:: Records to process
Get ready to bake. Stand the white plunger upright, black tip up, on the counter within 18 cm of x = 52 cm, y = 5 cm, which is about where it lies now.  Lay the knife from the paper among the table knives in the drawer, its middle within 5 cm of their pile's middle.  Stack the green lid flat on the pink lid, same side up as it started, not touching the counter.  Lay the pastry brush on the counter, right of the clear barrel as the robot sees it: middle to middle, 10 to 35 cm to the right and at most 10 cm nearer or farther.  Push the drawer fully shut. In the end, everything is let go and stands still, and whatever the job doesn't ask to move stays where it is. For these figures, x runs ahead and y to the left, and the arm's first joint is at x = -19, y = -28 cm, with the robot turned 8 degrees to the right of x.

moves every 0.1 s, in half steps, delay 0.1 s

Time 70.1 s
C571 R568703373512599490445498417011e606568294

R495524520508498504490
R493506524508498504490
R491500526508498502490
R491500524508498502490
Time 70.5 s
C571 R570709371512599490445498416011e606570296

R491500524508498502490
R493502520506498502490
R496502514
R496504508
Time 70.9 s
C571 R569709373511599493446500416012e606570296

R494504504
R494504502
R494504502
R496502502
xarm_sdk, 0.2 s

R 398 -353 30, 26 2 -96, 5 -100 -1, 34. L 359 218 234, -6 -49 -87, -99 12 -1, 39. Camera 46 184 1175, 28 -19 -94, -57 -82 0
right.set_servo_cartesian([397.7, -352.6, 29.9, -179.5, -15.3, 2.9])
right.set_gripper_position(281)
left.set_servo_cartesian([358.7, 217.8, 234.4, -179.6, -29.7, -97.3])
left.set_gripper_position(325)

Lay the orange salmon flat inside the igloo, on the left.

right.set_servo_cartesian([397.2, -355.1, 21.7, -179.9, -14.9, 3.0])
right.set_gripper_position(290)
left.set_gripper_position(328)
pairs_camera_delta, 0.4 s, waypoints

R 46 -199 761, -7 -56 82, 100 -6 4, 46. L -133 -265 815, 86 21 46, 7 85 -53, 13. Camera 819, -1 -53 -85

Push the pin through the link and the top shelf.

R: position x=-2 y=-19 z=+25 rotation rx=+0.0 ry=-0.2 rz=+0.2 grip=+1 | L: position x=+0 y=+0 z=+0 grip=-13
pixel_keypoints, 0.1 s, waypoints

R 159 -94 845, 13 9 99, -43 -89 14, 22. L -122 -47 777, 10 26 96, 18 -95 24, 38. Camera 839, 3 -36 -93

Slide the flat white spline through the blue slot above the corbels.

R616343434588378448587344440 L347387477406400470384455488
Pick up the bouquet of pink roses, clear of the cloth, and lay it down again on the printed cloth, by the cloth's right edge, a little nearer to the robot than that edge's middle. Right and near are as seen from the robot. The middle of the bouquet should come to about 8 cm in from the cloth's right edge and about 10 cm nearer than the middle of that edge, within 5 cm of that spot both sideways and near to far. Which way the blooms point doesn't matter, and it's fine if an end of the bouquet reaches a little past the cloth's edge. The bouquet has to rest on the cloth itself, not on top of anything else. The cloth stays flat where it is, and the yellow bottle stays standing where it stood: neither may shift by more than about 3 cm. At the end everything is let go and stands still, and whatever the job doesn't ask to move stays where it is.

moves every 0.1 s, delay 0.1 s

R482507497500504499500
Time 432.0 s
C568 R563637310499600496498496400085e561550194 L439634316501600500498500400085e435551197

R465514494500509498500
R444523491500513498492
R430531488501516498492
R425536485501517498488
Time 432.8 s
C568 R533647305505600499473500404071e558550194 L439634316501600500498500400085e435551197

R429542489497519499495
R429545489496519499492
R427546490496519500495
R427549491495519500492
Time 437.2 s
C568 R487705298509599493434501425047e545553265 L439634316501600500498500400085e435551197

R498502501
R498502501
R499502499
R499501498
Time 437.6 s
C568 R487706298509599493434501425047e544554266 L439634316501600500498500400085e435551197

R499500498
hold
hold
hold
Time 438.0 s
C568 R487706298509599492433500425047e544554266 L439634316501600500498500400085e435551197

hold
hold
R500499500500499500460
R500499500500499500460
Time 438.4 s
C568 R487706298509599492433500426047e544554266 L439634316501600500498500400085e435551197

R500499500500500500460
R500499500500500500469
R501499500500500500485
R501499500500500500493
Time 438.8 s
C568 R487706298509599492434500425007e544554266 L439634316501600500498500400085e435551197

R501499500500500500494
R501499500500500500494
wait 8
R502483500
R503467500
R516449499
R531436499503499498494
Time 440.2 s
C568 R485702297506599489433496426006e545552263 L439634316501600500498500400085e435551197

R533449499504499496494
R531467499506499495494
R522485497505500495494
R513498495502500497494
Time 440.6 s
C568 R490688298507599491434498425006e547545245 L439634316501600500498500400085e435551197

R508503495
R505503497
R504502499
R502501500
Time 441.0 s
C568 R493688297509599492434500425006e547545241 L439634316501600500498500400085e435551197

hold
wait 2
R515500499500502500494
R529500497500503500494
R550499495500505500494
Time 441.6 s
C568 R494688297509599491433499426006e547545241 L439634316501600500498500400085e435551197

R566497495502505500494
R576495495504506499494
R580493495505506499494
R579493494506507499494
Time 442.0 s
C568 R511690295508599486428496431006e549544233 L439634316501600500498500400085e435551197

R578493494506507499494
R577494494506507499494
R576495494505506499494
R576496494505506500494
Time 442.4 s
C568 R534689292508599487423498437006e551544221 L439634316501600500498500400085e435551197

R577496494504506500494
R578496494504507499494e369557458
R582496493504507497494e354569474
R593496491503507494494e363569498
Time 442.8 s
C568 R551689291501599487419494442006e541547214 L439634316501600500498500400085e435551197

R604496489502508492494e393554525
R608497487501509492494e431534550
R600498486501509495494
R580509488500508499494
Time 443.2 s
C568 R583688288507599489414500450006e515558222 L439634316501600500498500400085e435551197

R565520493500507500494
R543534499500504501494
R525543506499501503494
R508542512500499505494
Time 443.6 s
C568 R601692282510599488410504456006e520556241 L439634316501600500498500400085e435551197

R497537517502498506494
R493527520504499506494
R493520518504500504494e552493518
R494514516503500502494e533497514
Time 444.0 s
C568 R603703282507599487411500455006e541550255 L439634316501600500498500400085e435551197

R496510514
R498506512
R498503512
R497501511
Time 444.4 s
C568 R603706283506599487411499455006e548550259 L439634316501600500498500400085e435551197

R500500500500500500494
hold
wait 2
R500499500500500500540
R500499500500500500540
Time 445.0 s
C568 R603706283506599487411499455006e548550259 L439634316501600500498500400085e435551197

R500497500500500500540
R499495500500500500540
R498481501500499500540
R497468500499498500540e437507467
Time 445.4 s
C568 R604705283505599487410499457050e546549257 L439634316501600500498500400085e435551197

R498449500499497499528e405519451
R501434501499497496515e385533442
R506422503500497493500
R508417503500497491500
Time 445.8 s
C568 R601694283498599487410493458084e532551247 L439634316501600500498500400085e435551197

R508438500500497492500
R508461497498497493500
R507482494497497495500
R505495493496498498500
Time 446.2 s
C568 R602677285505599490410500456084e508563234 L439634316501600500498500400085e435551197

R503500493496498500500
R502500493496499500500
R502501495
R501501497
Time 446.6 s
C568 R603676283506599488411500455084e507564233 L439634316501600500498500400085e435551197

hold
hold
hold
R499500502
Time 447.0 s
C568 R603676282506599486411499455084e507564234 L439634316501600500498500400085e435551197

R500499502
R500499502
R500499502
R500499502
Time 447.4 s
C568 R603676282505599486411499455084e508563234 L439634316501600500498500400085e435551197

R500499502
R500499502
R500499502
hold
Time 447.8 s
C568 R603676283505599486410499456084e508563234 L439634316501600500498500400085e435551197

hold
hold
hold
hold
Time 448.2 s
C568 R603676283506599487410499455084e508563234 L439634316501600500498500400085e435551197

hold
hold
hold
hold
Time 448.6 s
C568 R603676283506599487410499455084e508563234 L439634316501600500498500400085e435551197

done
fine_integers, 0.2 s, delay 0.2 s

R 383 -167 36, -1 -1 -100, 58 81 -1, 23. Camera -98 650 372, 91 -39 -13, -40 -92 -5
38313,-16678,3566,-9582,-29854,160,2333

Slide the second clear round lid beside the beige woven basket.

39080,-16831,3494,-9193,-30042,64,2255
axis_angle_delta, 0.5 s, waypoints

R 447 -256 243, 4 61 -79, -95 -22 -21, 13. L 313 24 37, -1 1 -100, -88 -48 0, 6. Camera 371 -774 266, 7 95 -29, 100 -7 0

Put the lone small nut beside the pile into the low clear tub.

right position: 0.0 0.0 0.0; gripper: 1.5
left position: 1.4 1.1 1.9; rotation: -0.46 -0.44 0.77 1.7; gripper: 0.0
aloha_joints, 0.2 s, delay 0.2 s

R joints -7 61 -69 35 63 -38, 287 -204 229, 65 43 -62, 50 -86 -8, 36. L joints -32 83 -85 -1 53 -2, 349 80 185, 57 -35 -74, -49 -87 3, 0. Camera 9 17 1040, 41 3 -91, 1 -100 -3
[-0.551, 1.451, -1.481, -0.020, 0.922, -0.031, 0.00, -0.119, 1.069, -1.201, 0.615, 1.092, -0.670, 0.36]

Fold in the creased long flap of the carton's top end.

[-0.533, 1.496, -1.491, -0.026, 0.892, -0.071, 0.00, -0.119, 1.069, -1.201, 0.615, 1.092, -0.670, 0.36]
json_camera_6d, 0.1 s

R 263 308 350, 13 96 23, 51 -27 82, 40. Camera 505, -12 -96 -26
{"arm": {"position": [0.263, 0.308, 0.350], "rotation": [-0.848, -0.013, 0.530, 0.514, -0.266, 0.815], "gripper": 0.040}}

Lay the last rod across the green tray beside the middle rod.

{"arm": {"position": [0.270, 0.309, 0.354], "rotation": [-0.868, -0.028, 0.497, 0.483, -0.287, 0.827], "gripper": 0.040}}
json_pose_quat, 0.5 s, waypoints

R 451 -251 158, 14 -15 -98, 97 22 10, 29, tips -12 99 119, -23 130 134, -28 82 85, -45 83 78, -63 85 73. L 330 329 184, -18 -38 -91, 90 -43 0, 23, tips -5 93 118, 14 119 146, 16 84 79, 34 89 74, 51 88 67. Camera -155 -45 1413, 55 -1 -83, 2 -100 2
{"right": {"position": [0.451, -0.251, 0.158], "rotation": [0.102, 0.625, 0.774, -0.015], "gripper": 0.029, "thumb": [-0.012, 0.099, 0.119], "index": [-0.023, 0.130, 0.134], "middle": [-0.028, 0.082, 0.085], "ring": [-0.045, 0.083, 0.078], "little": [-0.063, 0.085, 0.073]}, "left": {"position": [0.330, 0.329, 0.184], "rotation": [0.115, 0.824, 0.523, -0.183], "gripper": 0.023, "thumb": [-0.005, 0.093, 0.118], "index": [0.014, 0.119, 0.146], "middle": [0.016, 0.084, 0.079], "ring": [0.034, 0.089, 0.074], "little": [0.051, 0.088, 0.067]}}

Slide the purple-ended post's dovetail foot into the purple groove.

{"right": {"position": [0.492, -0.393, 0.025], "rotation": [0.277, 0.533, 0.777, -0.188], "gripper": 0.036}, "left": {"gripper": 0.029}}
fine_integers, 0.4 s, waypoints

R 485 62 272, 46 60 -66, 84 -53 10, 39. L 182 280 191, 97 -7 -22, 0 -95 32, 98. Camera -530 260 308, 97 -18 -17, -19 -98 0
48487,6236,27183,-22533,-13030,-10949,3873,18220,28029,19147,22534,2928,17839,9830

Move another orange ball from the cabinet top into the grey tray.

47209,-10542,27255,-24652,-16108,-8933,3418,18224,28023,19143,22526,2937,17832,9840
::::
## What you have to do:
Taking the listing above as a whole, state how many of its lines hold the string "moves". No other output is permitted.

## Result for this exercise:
2